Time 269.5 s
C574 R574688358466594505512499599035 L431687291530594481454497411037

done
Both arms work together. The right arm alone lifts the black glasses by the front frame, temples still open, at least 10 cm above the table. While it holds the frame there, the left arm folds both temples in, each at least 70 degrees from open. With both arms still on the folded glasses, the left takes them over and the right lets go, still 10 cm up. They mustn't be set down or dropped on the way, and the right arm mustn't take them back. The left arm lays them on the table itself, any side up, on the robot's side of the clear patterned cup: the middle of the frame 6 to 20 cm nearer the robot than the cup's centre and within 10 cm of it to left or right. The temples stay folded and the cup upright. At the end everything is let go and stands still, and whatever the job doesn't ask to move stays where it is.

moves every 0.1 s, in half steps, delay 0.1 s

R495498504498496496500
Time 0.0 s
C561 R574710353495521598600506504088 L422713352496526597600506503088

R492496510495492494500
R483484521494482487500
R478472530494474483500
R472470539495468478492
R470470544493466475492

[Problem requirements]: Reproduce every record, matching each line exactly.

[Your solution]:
Time 269.5 s
C574 R574688358466594505512499599035 L431687291530594481454497411037

done
Both arms work together. The right arm alone lifts the black glasses by the front frame, temples still open, at least 10 cm above the table. While it holds the frame there, the left arm folds both temples in, each at least 70 degrees from open. With both arms still on the folded glasses, the left takes them over and the right lets go, still 10 cm up. They mustn't be set down or dropped on the way, and the right arm mustn't take them back. The left arm lays them on the table itself, any side up, on the robot's side of the clear patterned cup: the middle of the frame 6 to 20 cm nearer the robot than the cup's centre and within 10 cm of it to left or right. The temples stay folded and the cup upright. At the end everything is let go and stands still, and whatever the job doesn't ask to move stays where it is.

moves every 0.1 s, in half steps, delay 0.1 s

R495498504498496496500
Time 0.0 s
C561 R574710353495521598600506504088 L422713352496526597600506503088

R492496510495492494500
R483484521494482487500
R478472530494474483500
R472470539495468478492
R470470544493466475492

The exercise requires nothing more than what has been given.